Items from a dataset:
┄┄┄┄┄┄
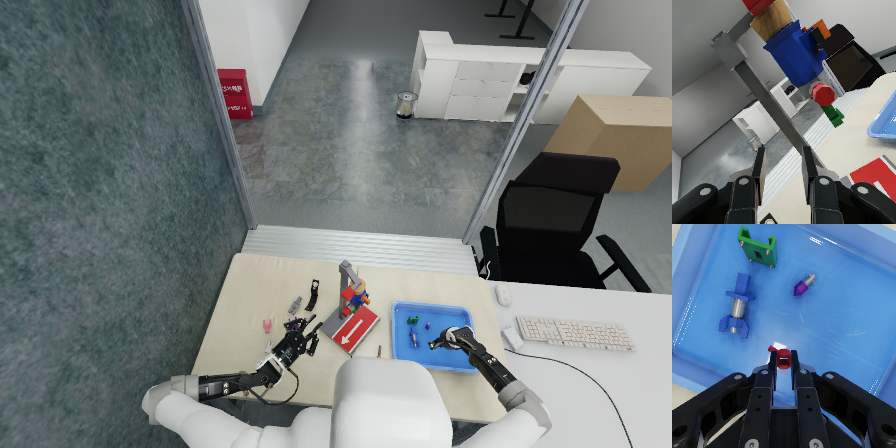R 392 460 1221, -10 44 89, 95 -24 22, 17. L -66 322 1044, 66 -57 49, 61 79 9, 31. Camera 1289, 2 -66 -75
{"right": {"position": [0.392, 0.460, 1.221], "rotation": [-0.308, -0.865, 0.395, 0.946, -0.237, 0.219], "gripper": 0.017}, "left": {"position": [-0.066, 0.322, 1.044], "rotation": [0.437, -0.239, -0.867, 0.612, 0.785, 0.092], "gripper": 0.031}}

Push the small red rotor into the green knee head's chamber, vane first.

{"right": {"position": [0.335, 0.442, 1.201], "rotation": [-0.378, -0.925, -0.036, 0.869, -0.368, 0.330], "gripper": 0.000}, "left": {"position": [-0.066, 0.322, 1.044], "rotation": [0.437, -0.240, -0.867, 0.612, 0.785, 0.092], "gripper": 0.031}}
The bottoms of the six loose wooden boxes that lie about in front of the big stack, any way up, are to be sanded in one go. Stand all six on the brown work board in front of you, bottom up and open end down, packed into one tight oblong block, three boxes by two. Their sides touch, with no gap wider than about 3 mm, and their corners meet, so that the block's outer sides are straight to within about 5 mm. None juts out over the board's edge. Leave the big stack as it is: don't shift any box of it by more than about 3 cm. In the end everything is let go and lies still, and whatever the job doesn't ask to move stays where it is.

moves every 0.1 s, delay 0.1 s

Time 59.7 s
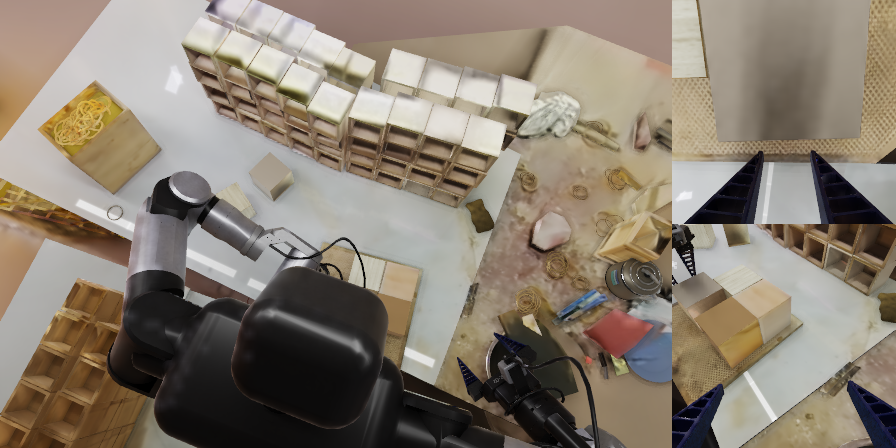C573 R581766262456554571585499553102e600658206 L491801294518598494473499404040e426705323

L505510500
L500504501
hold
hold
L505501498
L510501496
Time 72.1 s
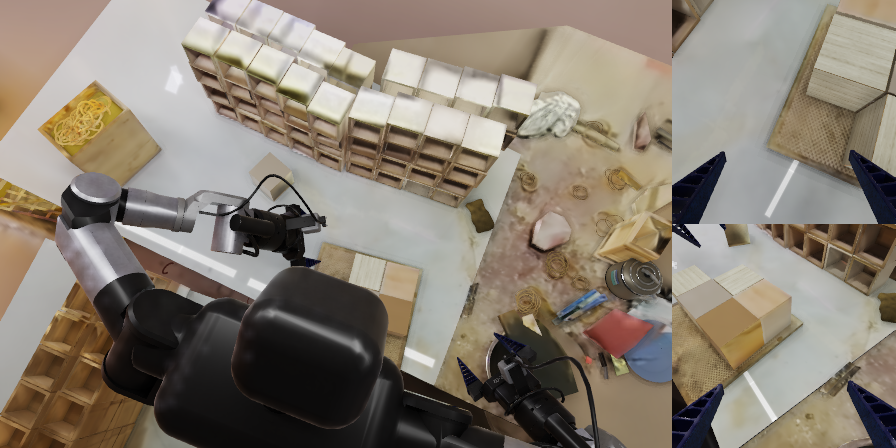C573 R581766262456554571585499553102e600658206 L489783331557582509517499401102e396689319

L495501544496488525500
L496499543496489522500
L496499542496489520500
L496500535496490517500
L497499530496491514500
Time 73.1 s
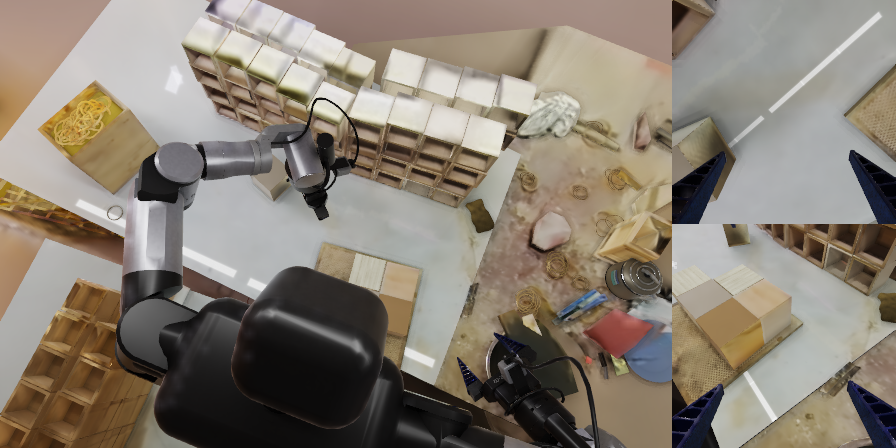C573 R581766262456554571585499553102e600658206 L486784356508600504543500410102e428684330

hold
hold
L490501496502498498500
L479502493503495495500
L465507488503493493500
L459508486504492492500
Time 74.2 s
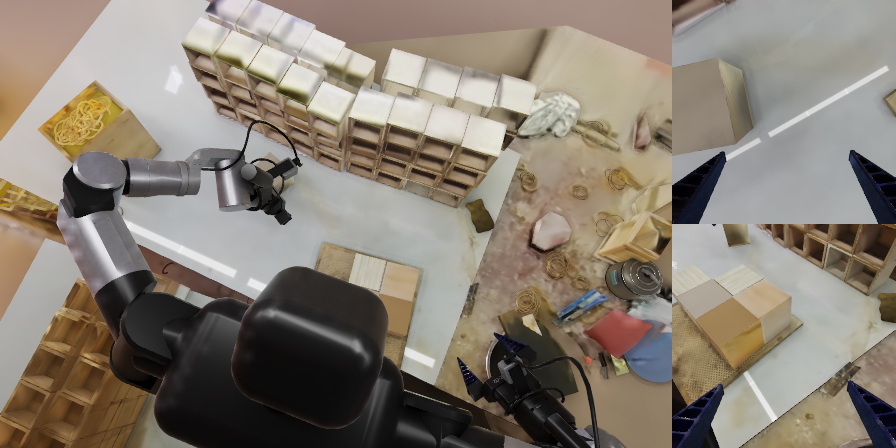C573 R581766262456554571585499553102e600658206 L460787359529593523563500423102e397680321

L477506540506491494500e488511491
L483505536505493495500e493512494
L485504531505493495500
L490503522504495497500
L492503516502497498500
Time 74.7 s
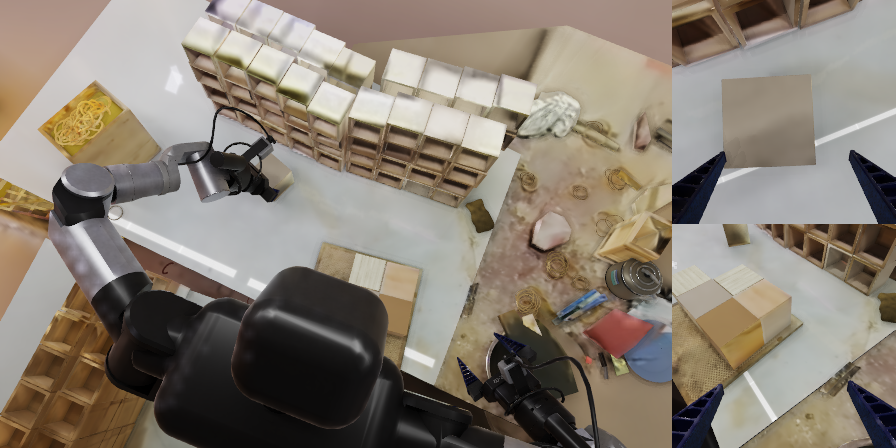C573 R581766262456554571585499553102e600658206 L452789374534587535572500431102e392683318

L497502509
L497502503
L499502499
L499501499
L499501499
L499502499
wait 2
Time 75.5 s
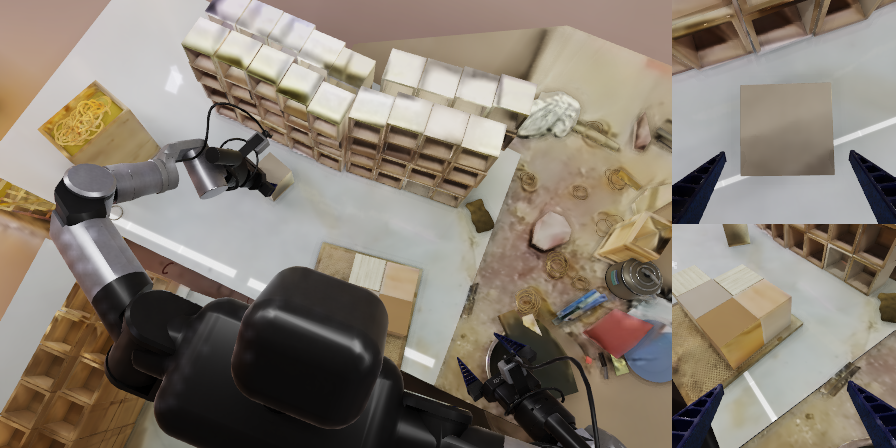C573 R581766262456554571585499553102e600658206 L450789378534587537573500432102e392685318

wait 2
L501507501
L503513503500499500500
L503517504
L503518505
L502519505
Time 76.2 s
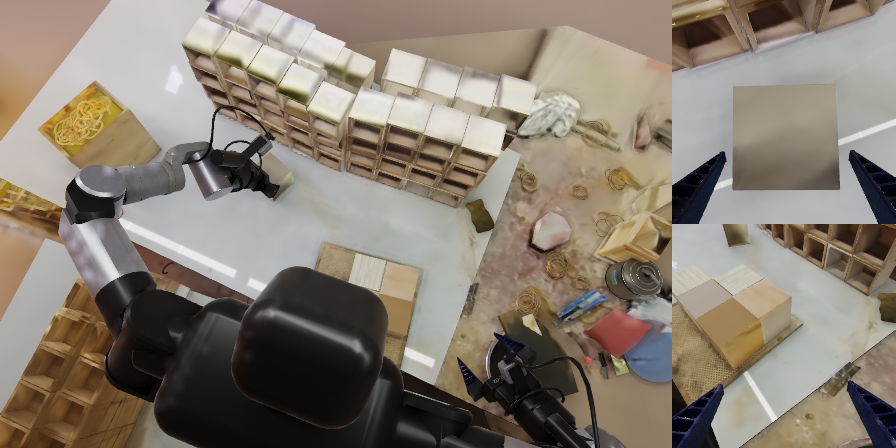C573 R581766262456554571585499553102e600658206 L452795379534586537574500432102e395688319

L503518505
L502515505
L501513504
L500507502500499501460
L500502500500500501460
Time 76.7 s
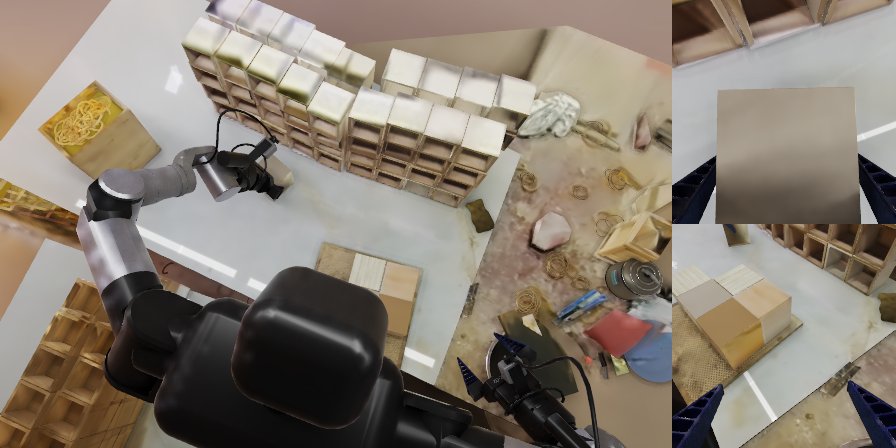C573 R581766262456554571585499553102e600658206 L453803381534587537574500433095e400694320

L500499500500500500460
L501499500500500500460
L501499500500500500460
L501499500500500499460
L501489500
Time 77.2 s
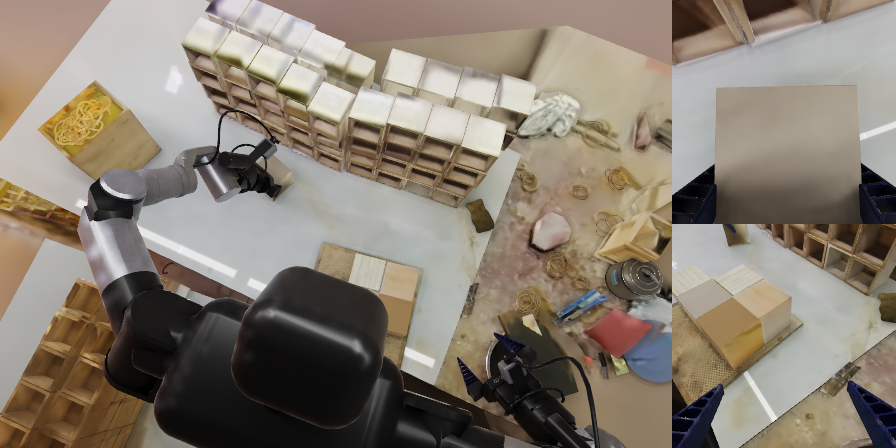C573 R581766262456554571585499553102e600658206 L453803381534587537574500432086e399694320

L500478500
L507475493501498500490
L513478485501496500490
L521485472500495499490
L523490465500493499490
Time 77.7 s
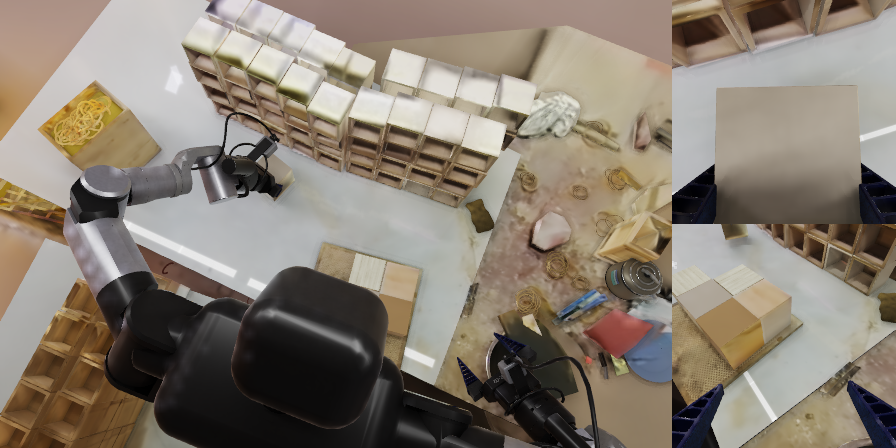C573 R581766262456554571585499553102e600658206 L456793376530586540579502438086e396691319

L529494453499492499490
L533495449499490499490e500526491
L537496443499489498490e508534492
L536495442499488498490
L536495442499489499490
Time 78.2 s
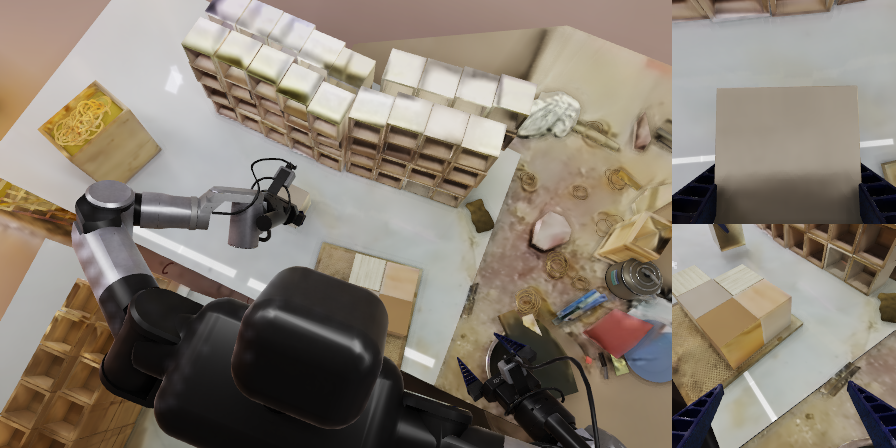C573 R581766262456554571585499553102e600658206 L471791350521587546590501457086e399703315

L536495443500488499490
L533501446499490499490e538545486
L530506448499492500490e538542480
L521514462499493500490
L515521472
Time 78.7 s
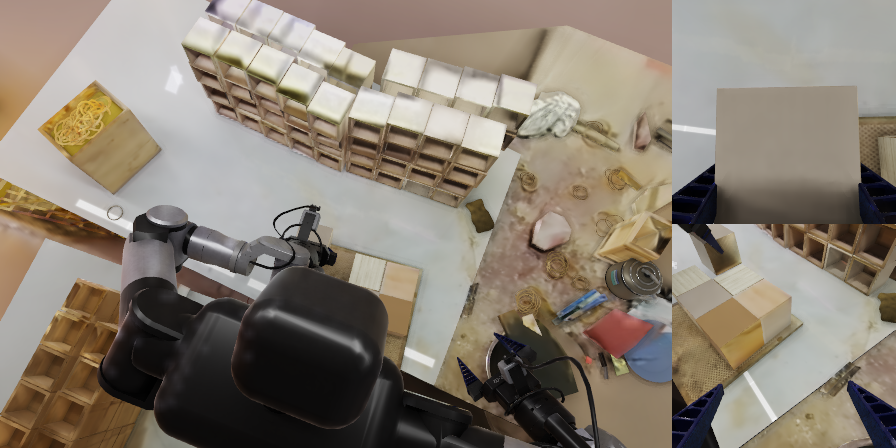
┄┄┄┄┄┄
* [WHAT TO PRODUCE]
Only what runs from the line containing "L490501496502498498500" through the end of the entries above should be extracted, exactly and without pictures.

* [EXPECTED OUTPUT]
L490501496502498498500
L479502493503495495500
L465507488503493493500
L459508486504492492500
Time 74.2 s
C573 R581766262456554571585499553102e600658206 L460787359529593523563500423102e397680321

L477506540506491494500e488511491
L483505536505493495500e493512494
L485504531505493495500
L490503522504495497500
L492503516502497498500
Time 74.7 s
C573 R581766262456554571585499553102e600658206 L452789374534587535572500431102e392683318

L497502509
L497502503
L499502499
L499501499
L499501499
L499502499
wait 2
Time 75.5 s
C573 R581766262456554571585499553102e600658206 L450789378534587537573500432102e392685318

wait 2
L501507501
L503513503500499500500
L503517504
L503518505
L502519505
Time 76.2 s
C573 R581766262456554571585499553102e600658206 L452795379534586537574500432102e395688319

L503518505
L502515505
L501513504
L500507502500499501460
L500502500500500501460
Time 76.7 s
C573 R581766262456554571585499553102e600658206 L453803381534587537574500433095e400694320

L500499500500500500460
L501499500500500500460
L501499500500500500460
L501499500500500499460
L501489500
Time 77.2 s
C573 R581766262456554571585499553102e600658206 L453803381534587537574500432086e399694320

L500478500
L507475493501498500490
L513478485501496500490
L521485472500495499490
L523490465500493499490
Time 77.7 s
C573 R581766262456554571585499553102e600658206 L456793376530586540579502438086e396691319

L529494453499492499490
L533495449499490499490e500526491
L537496443499489498490e508534492
L536495442499488498490
L536495442499489499490
Time 78.2 s
C573 R581766262456554571585499553102e600658206 L471791350521587546590501457086e399703315

L536495443500488499490
L533501446499490499490e538545486
L530506448499492500490e538542480
L521514462499493500490
L515521472
Time 78.7 s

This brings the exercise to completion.